I reached into my pockets and drew out a handful of gold crowns. I gave them to the dark-eyed woman. She took them in both hands and stared at them as if they were burning her. She looked up and in her eyes I saw the image of myself on Renaud's stage performing those ghastly feats that had driven the crowd into the streets.
But she had another thought in her mind. She knew the theater was abandoned, that I'd sent the troupe off.
And for one second, I considered it, letting the pain double itself and pass through me, wondering if the others could feel it. What did it really matter, after all?
"Yes, please," said the pretty one. She reached up and touched my hand with her cool white fingers. "Let us inside the theater! Please." She turned and looked at the back doors of Renaud's.
Let them inside. Let them dance on my grave.
But there might be old costumes there still, the discarded trappings of a troupe that had had all the money in the world to buy itself new finery. Old pots of white paint. Water still in the barrels. A thousand treasures left behind in the haste of departure.
I was numb, unable to consider all of it, unwilling to reach back to embrace all that had happened there.
"Very well," I said, looking away as if some little thing had distracted me. "You can go into the theater if you wish. You can use whatever is there."
She drew closer and pressed her lips suddenly to the back of my hand.
"We won't forget this," she said. "My name is Eleni, this boy is Laurent, the man here is Felix, and the woman with him, Eugenie. If Armand moves against you, he moves against us."
"I hope you prosper," I said, and strangely enough, I meant it. I wondered if any of them, with all their Dark Ways and Dark Rituals, had ever really wanted this nightmare that we all shared. They'd been drawn into it as I had, really. And we were all Children of Darkness now, for better or worse.
"But be wise in what you do here," I warned. "Never bring victims here or kill near here. Be clever and keep your hiding place safe."
It was three o'clock before I rode over the bridge on to the Ile St.Louis. I had wasted enough time. And now I had to find the violin.
But as soon as I approached Nicki's house on the quai I saw that something was wrong. The windows were empty. All the drapery had been pulled down, and yet the place was full of light, as if candles were burning inside by the hundreds. Most strange.

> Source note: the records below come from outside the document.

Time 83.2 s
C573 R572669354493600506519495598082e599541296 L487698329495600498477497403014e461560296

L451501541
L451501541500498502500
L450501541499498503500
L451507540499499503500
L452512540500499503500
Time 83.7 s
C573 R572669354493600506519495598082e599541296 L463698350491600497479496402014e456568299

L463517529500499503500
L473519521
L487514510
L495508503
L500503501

Roget couldn't have taken possession of the flat yet. Not enough time had passed to assume that Nicki had met with foul play.

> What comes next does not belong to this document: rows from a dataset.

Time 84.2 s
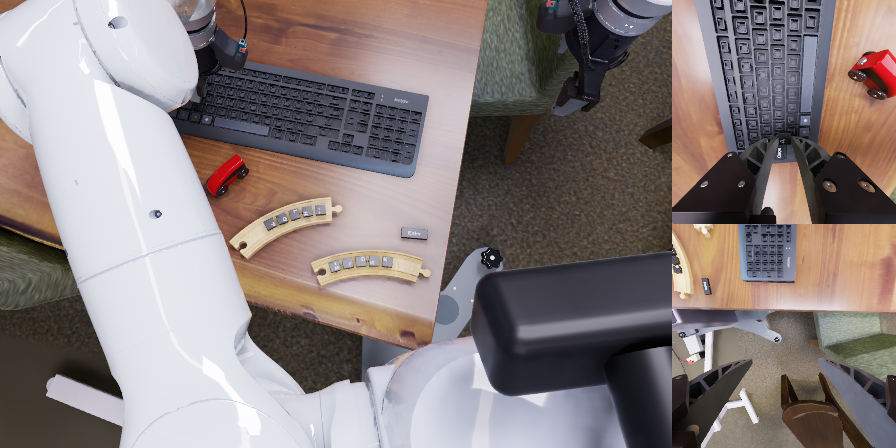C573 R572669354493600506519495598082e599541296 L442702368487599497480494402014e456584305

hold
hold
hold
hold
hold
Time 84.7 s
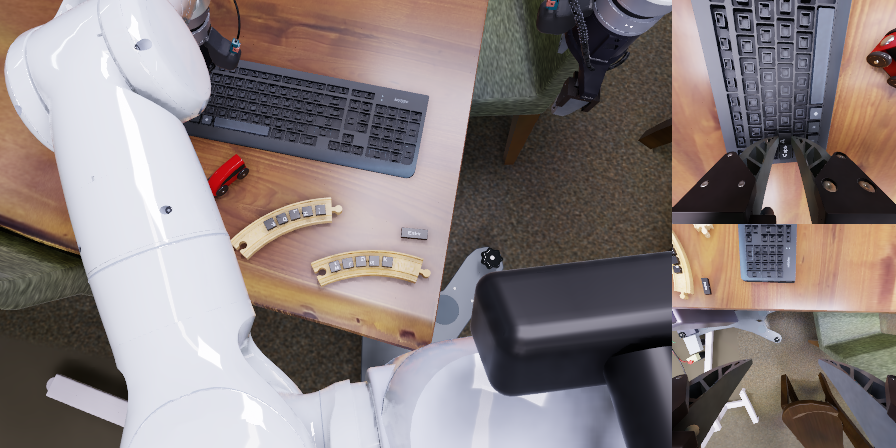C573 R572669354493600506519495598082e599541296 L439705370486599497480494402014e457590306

Quickly, I went up over the roof and down the wall to the courtyard window, and saw that the drapery had been stripped away there too.

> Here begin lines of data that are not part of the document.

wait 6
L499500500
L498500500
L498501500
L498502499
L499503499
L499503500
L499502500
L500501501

And candles were burning in all the candelabra and in the wall sconces. And some were even stuck in their own wax on the pianoforte and the desk. The room was in total disarray.
Every book had been pulled off the shelf. And some of the books were in fragments, pages broken out. Even the music had been emptied sheet by sheet onto the carpet, and all the pictures were lying about on the tables with other small possessions -- coins, money, keys.